The tensioning assembly comprises a gear motor (9), a dragging wheel (10), a bearing support seat (12), a rotating shaft (13) and a pressing wheel (14), wherein a motor mounting plate (303) is horizontally and fixedly connected to the top end surface of the dynamic block (3), and the motor mounting plate (303) and the middle pushing plate (7) extend out to one side perpendicular to the axial lead of the main guide column (6); the speed reducing motor (9) is arranged at the top of the protruding end of the motor mounting plate (303), an output shaft of the speed reducing motor (9) is coaxially and fixedly connected with the rotating shaft (13), and the rotating shaft (13) is vertically arranged below the protruding end of the motor mounting plate (303) through the bearing support seat (12); the dragging wheel (10) is coaxially and fixedly connected to the rotating shaft (13), the pressing wheel (14) which is vertically arranged is arranged on the front side wall of the protruding end of the middle pushing plate (7) through a buffer component, and the pressing wheel (14) can press the outer end head of the overlapping part (4') on the outer wall of the dragging wheel (10).

2. The TPY core tie tool of claim 1, wherein: the bearing surface of the static pressure block (2) is an arc surface which is matched with the inner ring of the iron core semi-ring (1 '), and the inner end surface of the jacking head (301) is an arc surface which is matched with the outer ring of the iron core semi-ring (1').

3. The TPY core tie tool of claim 1, wherein: the bottom of the static pressure block (2) is also provided with a fixing plate (201), the fixing plate (201) is fixedly connected with the workbench (1) through bolts, and an inclined support rib plate is arranged between the rear part of the fixing plate (201) and the top of the vertical plate of the static pressure block (2).

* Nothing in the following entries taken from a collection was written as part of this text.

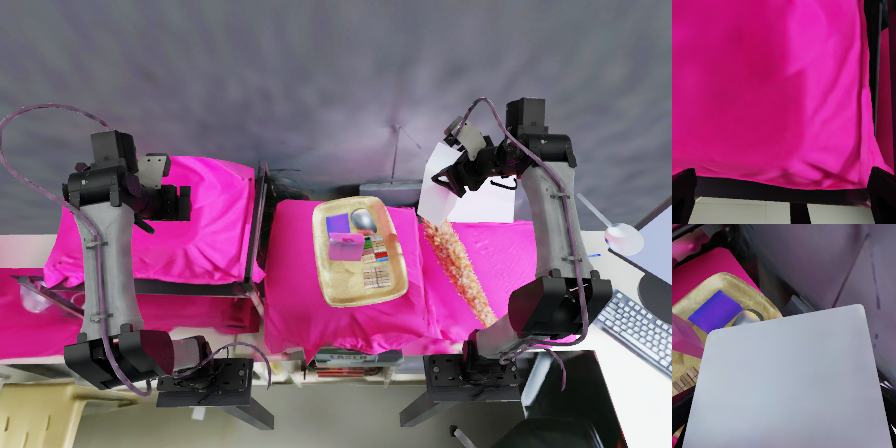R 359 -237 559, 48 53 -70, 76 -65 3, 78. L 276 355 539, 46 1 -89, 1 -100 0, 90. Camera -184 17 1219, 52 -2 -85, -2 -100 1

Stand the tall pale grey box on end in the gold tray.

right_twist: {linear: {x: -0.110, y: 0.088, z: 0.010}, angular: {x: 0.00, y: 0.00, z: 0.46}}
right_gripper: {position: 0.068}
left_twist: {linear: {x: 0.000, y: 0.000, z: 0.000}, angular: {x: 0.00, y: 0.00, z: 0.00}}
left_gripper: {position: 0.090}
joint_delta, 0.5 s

4. The TPY core tie tool of claim 1, wherein: the main guide column (6) comprises a coarse guide part (601) and a fine guide part (602) which are coaxially arranged, wherein the diameter of the coarse guide part (601) is larger than that of the fine guide part (602); the thin guide part (602) is arranged at the front part, the front end of the thin guide part is fixedly connected with the outer end surface of the dynamic pressure block (3), and the middle push plate (7) slides on the thin guide part (602) in a guiding way; the rough guide part (601) is arranged at the rear part and is matched with the guide hole of the hydraulic cylinder mounting plate (4).

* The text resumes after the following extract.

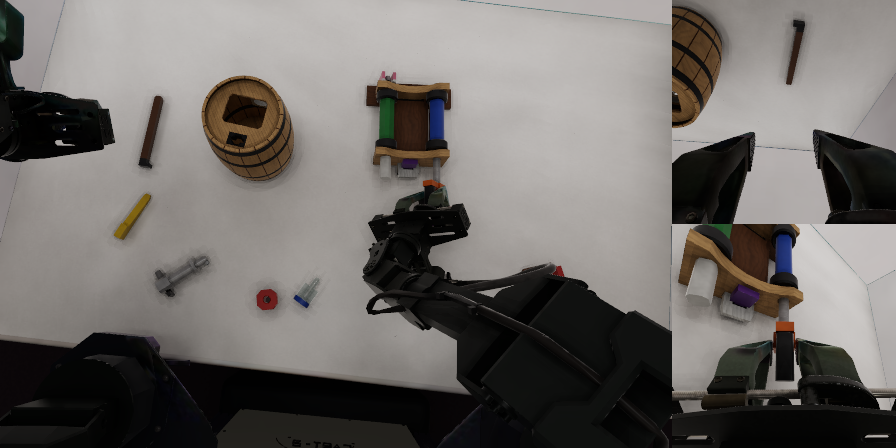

5. The TPY core tie tool of claim 1, wherein: the buffer component comprises a supporting seat (141), a second pressure spring (142), a guide rod (143) and a lock nut (144), wherein the two supporting seats (141) are rotatably supported at the upper end and the lower end of the pressing wheel (14), and the bottom plates of the supporting seats (141) are respectively fixed with the two guide rods (143) which are horizontally arranged; the middle push plate (7) is provided with a guide hole corresponding to the guide rod (143), the rear end of the guide rod (143) is provided with a screw rod section, the lock nut (144) is in threaded connection with the screw rod section, the second pressure spring (142) is sleeved on the guide rod (143), and the second pressure spring (142) is compressed between the bottom plate of the supporting seat (141) and the middle push plate (7).

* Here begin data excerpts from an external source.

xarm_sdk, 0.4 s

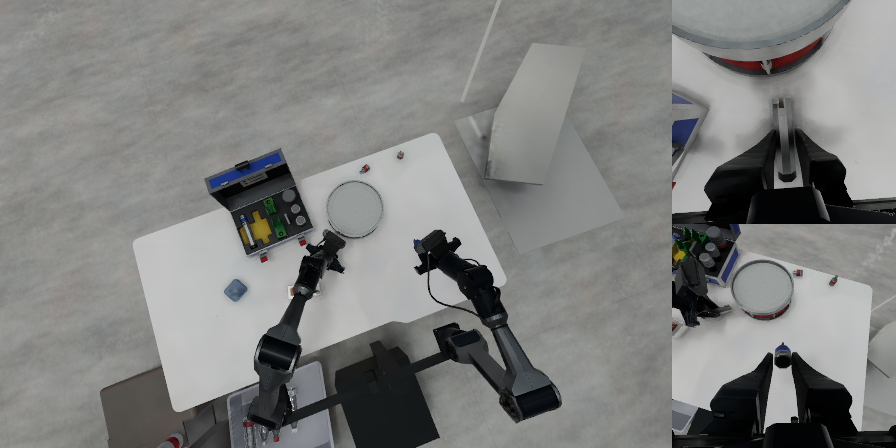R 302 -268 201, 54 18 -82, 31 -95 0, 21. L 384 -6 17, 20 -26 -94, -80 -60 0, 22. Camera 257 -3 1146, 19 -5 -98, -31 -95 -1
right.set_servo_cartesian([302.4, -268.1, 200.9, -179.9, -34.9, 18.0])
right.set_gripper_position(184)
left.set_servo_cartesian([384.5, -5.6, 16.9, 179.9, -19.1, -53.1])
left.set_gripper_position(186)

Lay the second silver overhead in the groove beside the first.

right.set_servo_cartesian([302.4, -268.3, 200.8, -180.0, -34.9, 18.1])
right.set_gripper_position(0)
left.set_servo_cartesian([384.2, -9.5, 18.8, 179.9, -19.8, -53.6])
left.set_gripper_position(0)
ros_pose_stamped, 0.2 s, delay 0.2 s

6. The TPY core tie tool of claim 1, wherein: the anti-slip device further comprises an anti-wear sleeve (11), wherein the anti-wear sleeve (11) is coaxially sleeved on the outer wall of the dragging wheel (10), and an anti-slip protrusion is arranged on the outer surface of the anti-wear sleeve (11); the outer surface of the wear-resistant sleeve (11) is in contact with the outer end of the overlapping part (4'), and the wear-resistant sleeve (11) is made of nylon materials.

7. The TPY core tie tool of claim 1, wherein: the number of the threading holes (302) is multiple, and the threading holes (302) are arranged at equal intervals along the height direction of the jacking head (301).

8. The working method of the TPY iron core binding belt tool is characterized by comprising the following steps of: the steel band binding operation of the TPY iron core is performed by using the TPY iron core binding band fixture according to any one of claims 1 to 7.